Négligeant la procédure habituelle de revérification des commandes, elle s’élança hors du champ gravifique lunaire. Elle frappa le tableau de bord du plat de la main, comme pour lui soutirer de la puissance supplémentaire. Sur le radar, des échos indiquaient des nuées de Rémoras en patrouille qui affluaient.
— Le Curiosité n’a jamais été conçu pour les batailles, dit-elle. Attache-toi.
— Qui a parlé de bataille ? demanda BeBob, puis sa voix se cassa. Et si on faisait d’abord en sorte qu’ils ne nous rattrapent pas ?
— Merci, je vais tâcher de garder cette idée à l’esprit.
Le commandant de l’escadron les appela, d’une voix semblable à des ongles crissant sur un tableau noir :
« Vous avez ordre de revenir sur la base lunaire.
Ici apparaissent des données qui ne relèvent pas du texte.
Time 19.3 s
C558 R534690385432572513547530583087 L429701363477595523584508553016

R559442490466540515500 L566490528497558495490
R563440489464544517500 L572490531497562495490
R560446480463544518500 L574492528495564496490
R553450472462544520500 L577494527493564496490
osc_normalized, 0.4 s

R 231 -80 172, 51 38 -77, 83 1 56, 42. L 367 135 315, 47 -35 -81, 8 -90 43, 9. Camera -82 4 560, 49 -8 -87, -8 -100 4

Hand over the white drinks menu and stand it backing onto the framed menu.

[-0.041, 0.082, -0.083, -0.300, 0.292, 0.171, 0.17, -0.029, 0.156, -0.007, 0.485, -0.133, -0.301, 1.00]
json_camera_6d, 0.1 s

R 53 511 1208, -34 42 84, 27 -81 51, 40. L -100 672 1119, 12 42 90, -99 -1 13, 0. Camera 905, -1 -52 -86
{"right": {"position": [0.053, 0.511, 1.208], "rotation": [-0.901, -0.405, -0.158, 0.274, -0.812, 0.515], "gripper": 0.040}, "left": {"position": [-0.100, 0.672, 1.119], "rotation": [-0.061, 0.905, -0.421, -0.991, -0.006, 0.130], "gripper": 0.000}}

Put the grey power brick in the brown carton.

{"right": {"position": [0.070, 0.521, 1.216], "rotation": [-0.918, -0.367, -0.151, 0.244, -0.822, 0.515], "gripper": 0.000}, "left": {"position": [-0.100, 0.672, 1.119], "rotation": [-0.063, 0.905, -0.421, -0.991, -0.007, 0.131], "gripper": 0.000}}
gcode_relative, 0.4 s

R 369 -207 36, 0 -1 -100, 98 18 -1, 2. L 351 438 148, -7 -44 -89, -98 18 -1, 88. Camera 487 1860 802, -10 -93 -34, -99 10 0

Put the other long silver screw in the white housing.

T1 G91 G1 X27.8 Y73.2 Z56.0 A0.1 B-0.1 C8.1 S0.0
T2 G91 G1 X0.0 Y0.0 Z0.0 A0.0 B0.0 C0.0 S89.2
— Mon vaisseau n’est pas militaire, monsieur. Vous n’êtes pas habilité à me donner des ordres. »
— Hum, leurs jazers leur confèrent peut-être une autorité provisoire…
— Silence, BeBob.
Elle ouvrit une fréquence générale, en audio seulement.
« Excusez-moi, mais on m’a dit de partir en termes très clairs. Soyez un peu cohérents.
— Nous pensons que vous transportez le capitaine Roberts, actuellement en fuite. Nous ne devons pas le laisser s’échapper. Revenez à la base, ou nous ouvrons le feu. »
Comme la Lune s’amenuisait derrière eux, le Foi Aveugle décolla enfin du cratère et accéléra au ras de la surface, tentant en vain de rester sous les balayages radars.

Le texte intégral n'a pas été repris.